Re: [PATCH container] close #7342: Extend qga file-read with chunked access for large files

public inbox for pve-devel@lists.proxmox.com
 help / color / mirror / Atom feed

From: Fiona Ebner <f.ebner@proxmox.com>
To: Markus Ebner <info@ebner-markus.de>, pve-devel@lists.proxmox.com
Subject: Re: [PATCH container] close #7342: Extend qga file-read with chunked access for large files
Date: Tue, 24 Feb 2026 12:08:38 +0100	[thread overview]
Message-ID: <97d497d1-067f-4da3-a3f9-f0ea87a27e54@proxmox.com> (raw)
In-Reply-To: <20260223201648.297620-2-info@ebner-markus.de>

As you already noted yourself, the prefix is wrong. Should be
'qemu-server' rather than 'container' or 'qemu'.

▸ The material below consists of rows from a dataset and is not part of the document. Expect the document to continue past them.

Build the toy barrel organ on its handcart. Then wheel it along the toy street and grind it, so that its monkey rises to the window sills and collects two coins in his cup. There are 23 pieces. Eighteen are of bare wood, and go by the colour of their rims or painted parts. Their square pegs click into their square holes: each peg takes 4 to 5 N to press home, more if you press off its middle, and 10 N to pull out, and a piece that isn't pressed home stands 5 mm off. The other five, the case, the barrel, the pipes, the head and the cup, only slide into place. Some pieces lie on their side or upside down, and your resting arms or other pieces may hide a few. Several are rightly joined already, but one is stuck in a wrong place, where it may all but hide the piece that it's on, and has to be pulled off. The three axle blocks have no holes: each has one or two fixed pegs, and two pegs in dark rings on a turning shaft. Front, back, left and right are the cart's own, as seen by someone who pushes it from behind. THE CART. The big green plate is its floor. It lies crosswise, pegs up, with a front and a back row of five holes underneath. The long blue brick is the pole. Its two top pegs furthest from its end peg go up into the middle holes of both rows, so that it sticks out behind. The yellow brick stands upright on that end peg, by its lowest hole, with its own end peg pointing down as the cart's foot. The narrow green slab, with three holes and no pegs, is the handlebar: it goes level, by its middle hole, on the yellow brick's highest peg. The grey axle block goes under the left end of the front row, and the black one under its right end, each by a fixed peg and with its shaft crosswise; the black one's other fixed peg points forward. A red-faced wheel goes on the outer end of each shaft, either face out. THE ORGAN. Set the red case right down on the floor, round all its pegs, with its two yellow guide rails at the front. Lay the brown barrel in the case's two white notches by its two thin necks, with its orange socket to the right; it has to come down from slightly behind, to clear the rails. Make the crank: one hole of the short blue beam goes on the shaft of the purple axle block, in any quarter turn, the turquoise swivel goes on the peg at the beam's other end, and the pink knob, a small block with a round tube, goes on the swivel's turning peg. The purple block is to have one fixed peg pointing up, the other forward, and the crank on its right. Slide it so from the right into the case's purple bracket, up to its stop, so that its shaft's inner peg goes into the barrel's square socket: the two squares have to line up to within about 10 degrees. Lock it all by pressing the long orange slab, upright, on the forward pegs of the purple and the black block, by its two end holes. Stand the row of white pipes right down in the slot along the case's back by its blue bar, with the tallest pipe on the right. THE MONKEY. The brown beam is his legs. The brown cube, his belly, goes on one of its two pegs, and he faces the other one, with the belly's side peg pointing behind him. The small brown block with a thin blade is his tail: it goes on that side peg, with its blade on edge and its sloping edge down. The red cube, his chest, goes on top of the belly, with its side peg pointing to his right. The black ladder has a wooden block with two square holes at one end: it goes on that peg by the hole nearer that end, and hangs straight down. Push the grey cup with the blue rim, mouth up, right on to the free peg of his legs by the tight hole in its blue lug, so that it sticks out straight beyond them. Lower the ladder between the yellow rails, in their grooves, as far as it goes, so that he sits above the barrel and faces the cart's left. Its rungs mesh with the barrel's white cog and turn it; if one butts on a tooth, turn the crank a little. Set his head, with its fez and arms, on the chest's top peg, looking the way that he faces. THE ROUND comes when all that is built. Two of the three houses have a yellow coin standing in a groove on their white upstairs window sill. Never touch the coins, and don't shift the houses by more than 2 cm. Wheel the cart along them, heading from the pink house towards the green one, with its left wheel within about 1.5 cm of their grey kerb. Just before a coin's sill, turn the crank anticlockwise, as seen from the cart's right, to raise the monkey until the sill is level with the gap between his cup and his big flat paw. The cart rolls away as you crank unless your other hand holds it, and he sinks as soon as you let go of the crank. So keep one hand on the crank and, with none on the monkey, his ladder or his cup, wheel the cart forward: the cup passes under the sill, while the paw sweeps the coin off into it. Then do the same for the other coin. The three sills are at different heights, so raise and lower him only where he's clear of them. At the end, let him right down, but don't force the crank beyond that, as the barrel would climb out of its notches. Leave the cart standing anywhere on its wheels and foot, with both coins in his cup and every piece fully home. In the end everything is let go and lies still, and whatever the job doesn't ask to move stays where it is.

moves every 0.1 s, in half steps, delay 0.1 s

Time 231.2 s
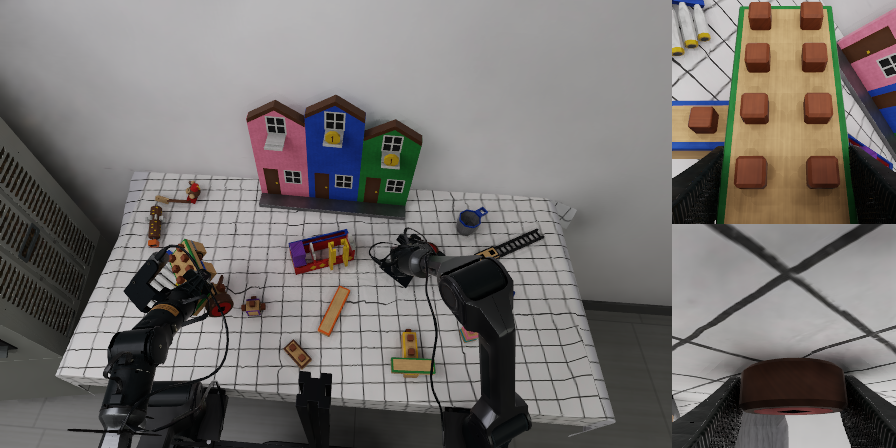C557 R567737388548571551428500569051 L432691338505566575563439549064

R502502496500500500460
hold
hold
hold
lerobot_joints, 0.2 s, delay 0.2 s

Am 24.02.26 um 9:47 AM schrieb Markus Ebner:
> The file-read command of the QEMU guest agent previously had several
> practical limitations.

The limitations are in the file-read API endpoint, not in the guest
agent itself.

> It always read a fixed 16 MiB block starting at
> offset 0, making it impossible to retrieve larger files in multiple
> chunks. On busy or resource‑constrained hosts, requests for large files
> often timed out because the agent attempted to read and JSON‑encode the
> entire 16 MiB block at once.

Okay, 16 MiB does not seem like that much, but if you ran into the
issue, it makes sense to be more flexible.

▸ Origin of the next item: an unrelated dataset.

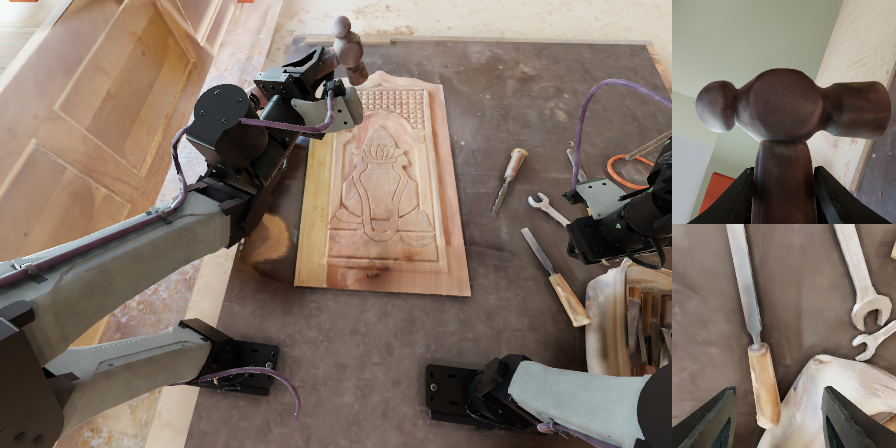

> Binary data was also returned as raw JSON strings with extensive
> escaping, which inflated payload size and caused compatibility issues
> with some JSON parsers.

Could you give a concrete example here? What JSON parser/what
compatibility issue? I'd add that the 'decode' parameter is there for
improving this.

> This patch extends the file-read method with three new parameters:
> 
> - decode — Controls whether the base64‑encoded data returned by the
>   guest agent should be decoded before being sent back through the API.
>   When disabled, the base64 string is passed through unchanged, which is
>   ideal for binary data and mirrors the existing encode parameter of
>   file-write.
> 
> - offset — Allows reading from an arbitrary byte offset within the
>   file.
> 
> - count — Allows requesting a smaller number of bytes than the
>   internal 16 MiB limit, avoiding unnecessary overhead and reducing
>   timeout risk.

I'd prefer if there were three patches, one for each new parameter.

> 
> With these additions, the behavior now mirrors standard file operations
> (fopen, fseek, fread). Reading beyond EOF returns zero bytes.
> Seek can choose any non-negative position within the file, without
> bounds checking. Reading out of bounds returns 0 bytes.
> This allows conveniently reading an entire file in a robust way:
> while(truncated && content.length != 0) {}

It should be enough to only check the truncated flag, or what additional
info does length being non-zero give?

> and also enables things like tailing a changing file.
> This makes the file-read command significantly more flexible.
> 
> All parameter additions were done in a backwards-compatible fashion.
> 
> Signed-off-by: Markus Ebner <info@ebner-markus.de>

Thank you for your contribution! A few comments below, but it's looking
quite nice already :)

> ---
>  src/PVE/API2/Qemu/Agent.pm | 54 ++++++++++++++++++++++++++++++++------
>  1 file changed, 46 insertions(+), 8 deletions(-)
> 
> diff --git a/src/PVE/API2/Qemu/Agent.pm b/src/PVE/API2/Qemu/Agent.pm
> index de36ce1e..ccd1dca2 100644
> --- a/src/PVE/API2/Qemu/Agent.pm
> +++ b/src/PVE/API2/Qemu/Agent.pm
> @@ -464,6 +464,28 @@ __PACKAGE__->register_method({
>                  'pve-vmid',
>                  { completion => \&PVE::QemuServer::complete_vmid_running },
>              ),
> +            decode => {
> +                type => 'boolean',
> +                optional => 1,
> +                default => 1,
> +                description =>
> +                    "Data received from the QEMU Guest-Agent is base64 encoded. If this is set to true, the data is decoded."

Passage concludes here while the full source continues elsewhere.